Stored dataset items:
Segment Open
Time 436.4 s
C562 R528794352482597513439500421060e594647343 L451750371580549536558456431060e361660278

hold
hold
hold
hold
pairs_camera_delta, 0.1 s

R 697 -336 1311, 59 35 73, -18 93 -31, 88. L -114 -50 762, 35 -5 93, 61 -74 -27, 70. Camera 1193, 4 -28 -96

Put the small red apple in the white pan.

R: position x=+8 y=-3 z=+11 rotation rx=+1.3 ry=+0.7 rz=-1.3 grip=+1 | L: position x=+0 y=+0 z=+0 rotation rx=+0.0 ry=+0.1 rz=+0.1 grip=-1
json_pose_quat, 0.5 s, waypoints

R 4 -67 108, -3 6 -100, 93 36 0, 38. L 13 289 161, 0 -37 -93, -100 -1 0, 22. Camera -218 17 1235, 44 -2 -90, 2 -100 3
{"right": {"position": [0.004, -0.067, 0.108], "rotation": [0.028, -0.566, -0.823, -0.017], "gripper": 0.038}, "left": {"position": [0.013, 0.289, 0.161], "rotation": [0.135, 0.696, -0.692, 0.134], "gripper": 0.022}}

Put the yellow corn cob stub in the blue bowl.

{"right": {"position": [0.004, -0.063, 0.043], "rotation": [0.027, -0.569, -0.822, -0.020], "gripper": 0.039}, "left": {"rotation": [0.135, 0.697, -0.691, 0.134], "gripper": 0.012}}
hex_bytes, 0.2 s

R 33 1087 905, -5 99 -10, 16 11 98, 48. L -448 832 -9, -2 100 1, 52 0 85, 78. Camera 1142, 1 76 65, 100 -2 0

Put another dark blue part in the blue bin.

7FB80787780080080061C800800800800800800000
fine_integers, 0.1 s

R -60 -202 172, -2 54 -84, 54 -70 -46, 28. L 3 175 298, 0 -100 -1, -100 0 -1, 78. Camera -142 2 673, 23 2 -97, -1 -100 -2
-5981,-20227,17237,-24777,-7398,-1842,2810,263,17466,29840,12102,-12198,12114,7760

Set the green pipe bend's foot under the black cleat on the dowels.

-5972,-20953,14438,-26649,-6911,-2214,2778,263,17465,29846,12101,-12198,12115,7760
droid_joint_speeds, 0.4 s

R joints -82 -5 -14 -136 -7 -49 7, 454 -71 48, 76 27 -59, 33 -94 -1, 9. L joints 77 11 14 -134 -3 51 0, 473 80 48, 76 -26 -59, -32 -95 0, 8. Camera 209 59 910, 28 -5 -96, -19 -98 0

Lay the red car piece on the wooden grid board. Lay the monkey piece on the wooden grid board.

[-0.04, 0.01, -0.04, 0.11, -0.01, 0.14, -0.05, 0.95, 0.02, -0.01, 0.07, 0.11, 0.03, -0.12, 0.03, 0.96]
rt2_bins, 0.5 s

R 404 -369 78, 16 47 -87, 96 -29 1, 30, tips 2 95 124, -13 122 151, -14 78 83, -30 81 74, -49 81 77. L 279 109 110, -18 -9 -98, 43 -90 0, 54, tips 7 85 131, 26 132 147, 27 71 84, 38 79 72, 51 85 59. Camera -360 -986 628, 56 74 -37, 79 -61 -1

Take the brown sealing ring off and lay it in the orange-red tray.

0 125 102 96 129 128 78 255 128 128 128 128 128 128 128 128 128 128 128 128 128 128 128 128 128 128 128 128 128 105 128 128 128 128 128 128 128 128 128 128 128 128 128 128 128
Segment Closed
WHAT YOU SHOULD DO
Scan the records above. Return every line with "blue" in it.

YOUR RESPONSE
Put the yellow corn cob stub in the blue bowl.
Put another dark blue part in the blue bin.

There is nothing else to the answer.